Your solution is correct and follows the backtracking approach appropriately. The time and space complexity are optimal for this problem. Here are some suggestions for improvement:

1. Optimize Palindrome Check: Instead of creating a new array for each substring (like Array(sArr[start...i])), you can check the palindrome directly on the original sArr by passing the start and end indices to the isPalindrome function. This avoids unnecessary array copies and improves performance. For example, you can change the isPalindrome function to take the array and the start and end indices: isPalindrome(sArr: [Character], start: Int, end: Int) -> Bool. Then, inside the loop, you would call isPalindrome(sArr: sArr, start: start, end: i).

2. Variable Naming: The variable sArr is a bit unclear. Consider renaming it to characters or sArray for clarity.

3. Commenting: The comments in the code are helpful, but you could add more comments to explain the backtracking step (like the action, recurse, and backtrack steps) to make it even clearer.

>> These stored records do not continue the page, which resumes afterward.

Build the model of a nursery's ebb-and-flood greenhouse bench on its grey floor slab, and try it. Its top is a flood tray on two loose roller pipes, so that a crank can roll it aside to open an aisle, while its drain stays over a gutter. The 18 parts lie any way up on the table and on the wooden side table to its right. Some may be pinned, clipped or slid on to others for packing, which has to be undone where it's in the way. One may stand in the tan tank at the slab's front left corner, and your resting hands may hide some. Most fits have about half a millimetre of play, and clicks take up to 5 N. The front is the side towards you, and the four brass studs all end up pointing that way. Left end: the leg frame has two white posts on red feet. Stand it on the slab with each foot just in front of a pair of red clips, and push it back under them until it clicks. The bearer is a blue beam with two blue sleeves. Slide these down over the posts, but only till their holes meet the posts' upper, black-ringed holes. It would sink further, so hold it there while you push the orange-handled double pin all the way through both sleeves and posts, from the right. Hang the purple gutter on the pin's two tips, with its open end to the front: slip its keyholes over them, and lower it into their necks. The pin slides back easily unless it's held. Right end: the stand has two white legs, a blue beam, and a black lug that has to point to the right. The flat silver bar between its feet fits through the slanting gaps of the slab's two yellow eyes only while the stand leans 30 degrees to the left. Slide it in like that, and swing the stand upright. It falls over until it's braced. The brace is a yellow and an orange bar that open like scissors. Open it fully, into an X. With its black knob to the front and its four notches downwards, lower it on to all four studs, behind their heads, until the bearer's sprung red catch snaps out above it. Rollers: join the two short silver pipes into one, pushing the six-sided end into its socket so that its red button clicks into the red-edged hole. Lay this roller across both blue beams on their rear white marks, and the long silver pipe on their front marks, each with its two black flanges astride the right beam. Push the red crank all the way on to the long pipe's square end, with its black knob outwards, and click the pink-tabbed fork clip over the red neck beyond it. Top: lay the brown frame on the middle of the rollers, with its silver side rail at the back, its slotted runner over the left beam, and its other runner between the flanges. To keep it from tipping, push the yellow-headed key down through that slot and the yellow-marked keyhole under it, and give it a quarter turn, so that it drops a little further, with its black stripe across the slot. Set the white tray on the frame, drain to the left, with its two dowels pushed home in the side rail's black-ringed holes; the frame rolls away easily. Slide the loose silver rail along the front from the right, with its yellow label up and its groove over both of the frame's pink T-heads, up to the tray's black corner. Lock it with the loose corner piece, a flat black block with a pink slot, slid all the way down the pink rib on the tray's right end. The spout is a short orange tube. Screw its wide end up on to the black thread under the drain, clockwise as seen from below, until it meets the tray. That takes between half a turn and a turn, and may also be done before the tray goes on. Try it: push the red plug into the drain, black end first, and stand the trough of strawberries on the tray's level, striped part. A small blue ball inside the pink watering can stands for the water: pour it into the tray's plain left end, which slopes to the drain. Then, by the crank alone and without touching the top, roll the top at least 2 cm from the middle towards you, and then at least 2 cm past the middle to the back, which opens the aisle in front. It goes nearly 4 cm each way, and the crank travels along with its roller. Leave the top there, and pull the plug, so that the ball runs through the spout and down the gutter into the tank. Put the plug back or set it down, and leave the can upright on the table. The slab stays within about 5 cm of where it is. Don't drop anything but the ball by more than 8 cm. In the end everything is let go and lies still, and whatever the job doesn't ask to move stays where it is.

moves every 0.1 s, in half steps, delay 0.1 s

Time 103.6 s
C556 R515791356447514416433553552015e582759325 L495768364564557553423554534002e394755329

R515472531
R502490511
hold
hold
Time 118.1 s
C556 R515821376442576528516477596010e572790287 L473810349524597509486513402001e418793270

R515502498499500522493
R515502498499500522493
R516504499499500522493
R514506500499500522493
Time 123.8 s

4. Initialization: The init method in the class is empty and not necessary. You can remove it unless you plan to add initialization logic later.

5. Consistency: The class name PalindromePartition does not match the problem name exactly (it's "Palindrome Partitioning"), but this is minor. However, the problem expects a function partition, which you have implemented correctly.

Here is how you could refactor the palindrome check:

func helper(sArr: [Character], start: Int, path: inout [String], result: inout [[String]]) {
    if start == sArr.count {
        result.append(path)
        return
    }
    for i in start..<sArr.count {
        if isPalindrome(sArr: sArr, left: start, right: i) {
            let substring = String(sArr[start...i])
            path.append(substring)
            helper(sArr: sArr, start: i+1, path: &path, result: &result)
            path.removeLast()
        }
    }
}

private func isPalindrome(sArr: [Character], left: Int, right: Int) -> Bool {
    var l = left, r = right
    while l < r {
        if sArr[l] != sArr[r] {
            return false
        }
        l += 1
        r -= 1
    }
    return true
}

This change avoids creating intermediate arrays for palindrome checks and should improve performance.

Overall, your solution is solid and only requires minor optimizations for better efficiency.

VERDICT: PASS